As a more extreme example, a 535-event calendar required over 800m of disk and took tens of minutes to rm -rf. Furthermore, the JVM (containing Tomcat, Cosmo, and Jackrabbit) required 100m of heap in order to process the PUT requests to publish this calendar.
Our rough goal for the server is to support (on a single commodity linux host) 10k users, each with a calendar of 1k events, at a 10% activity rate.
At the current rate, 10k users * 1k events would require over 6 terabytes of disk. And that's just for calendar metadata - it doesn't account for the actual iCalendar streams or other blobs that are stored with WebDAV. While we don't have a storage goal yet, my gut feeling is that it will wind up being a couple orders of magnitude lower.
It's still unclear with the memory requirements would be for 1k concurrent users. We need to observe the heap with more than one person publishing/syncing at the same time.

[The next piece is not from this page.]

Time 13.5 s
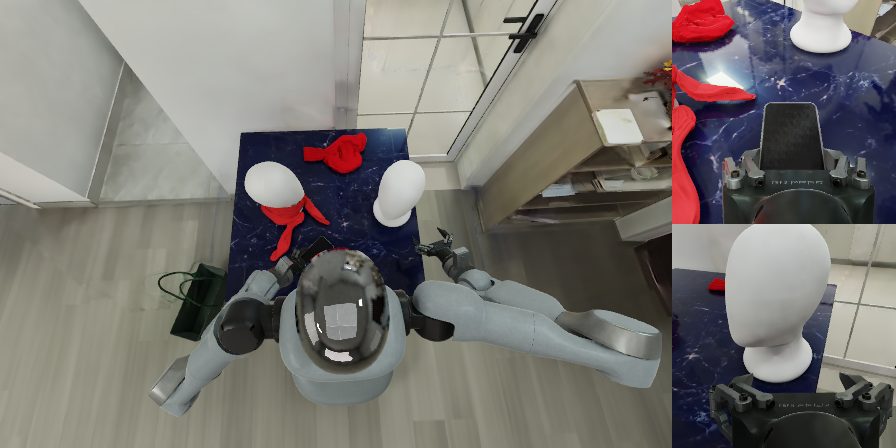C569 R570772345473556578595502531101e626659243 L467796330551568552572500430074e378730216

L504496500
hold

Since we only store the calendar metadata in order to service CalDAV reports, we need to analyze specifically what data the reports need to query on. My assumption is that the reports need to be able to perform case-insensitive "contains" queries on the string values of arbitrary calendar component properties.
If this is true, then:
- we could store component property values as strings; we wouldn't have to break down complex property value types and store the constituent parts separately
- we could fully ignore parameters and calendar properties altogether
This would go a long way toward decreasing the storage requirement of calendar metadata as well as the memory consumption and processing time of converting from the calendar object to the JCR representation and vice versa.